La Fondation RAJA-Danièle Marcovici donne la parole à deux actrices engagées au croisement du féminisme, de l’écologie et de la santé publique : Anne Souyris et Marion-Emi Alix.
Anne Souyris est sénatrice écologiste. Longtemps engagée dans les politiques de santé publique à la Ville de Paris, elle poursuit aujourd’hui son action au Sénat en défendant une meilleure régulation des polluants environnementaux, notamment les perturbateurs endocriniens et les PFAS. Militante féministe, elle œuvre pour une politique de santé préventive et inclusive qui tienne compte des inégalités de genre face aux atteintes environnementales.
Marion-Emi Alix, militante écologiste et cofondatrice de l’association Fertéa Santé promeut une santé environnementale féministe. Forte d’une expérience passée dans la responsabilité sociétale des entreprises (RSE), elle met aujourd’hui son expertise au service du plaidoyer politique et de la sensibilisation aux impacts de la pollution sur la santé gynécologique et la justice sociale.
Ensemble, elles œuvrent à faire intégrer ces enjeux dans les politiques publiques et à mettre en lumière les inégalités spécifiques qui touchent la santé des femmes.
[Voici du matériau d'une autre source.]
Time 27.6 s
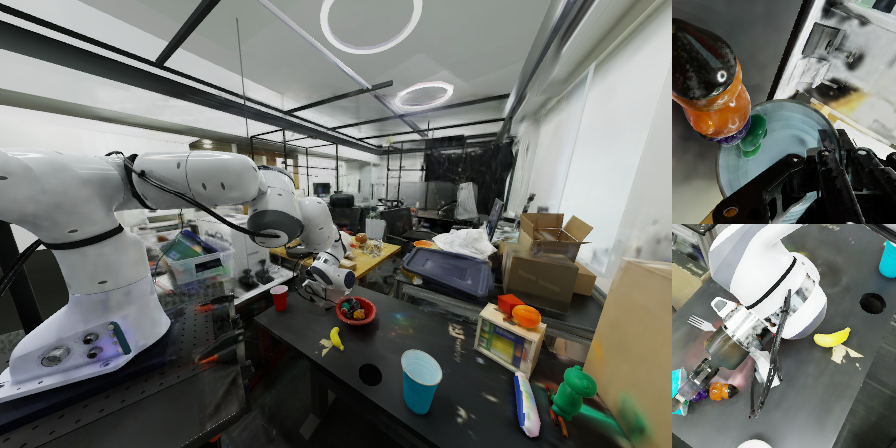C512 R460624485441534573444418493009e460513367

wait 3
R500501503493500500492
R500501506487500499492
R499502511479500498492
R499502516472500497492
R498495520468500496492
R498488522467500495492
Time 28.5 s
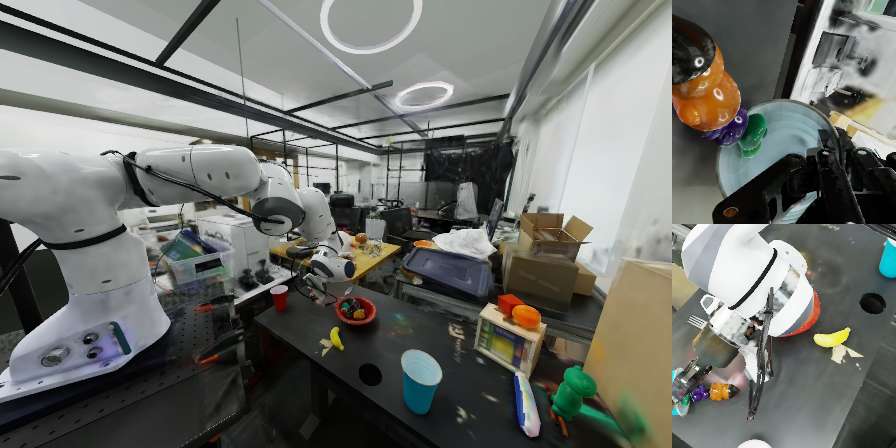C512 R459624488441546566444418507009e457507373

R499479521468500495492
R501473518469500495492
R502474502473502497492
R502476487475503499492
Pouvez-vous nous donner une définition de ce qu’est pour vous une « santé environnementale féministe » ? Comment la santé environnementale et le féminisme s’articulent dans vos activités respectives ?
Marion-Emi Alix (M-E.A.) : Une santé environnementale féministe est une approche qui considère que les femmes, du fait de leur biologie, de leurs rôles sociaux, de leurs conditions de vie et de travail, sont exposées différemment et plus intensément aux pollutions environnementales, et que cela génère d’importantes inégalités de santé. Cette approche reconnaît que les phases clés de la vie des femmes (naissance, puberté, conception, grossesse, maternité, ménopause…) sont des moments de vulnérabilité physiologique accrue où les expositions chimiques (perturbateurs endocriniens, pesticides, polluants atmosphériques…) peuvent avoir des conséquences immédiates et à long terme. Chez Fertéa Santé, cette vision se traduit par une action concrète : informer, former et agir pour que la santé reproductive des femmes soit reconnue comme un indicateur environnemental et social majeur.
Anne Souyris (A.S.) : Je rejoins Marion-Emi sur cette définition. J’aimerais souligner que les luttes pour la santé environnementale en France ont d’abord émergé à travers les revendications en matière de santé au travail, en réaction aux substances toxiques utilisées dans les milieux professionnels. L’historienne Judith Rainhorn l’a notamment montré en étudiant la régulation du blanc de plomb au cours du XXᵉ siècle, et le cas de l’amiante en a rappelé la portée ces dernières décennies. Ainsi, bien que la place des femmes dans le monde du travail ait évolué, l’imaginaire collectif associe encore les risques professionnels graves à la figure masculine de l’ouvrier exposé. Pourtant, les femmes aussi sont confrontées à des dangers environnementaux au travail !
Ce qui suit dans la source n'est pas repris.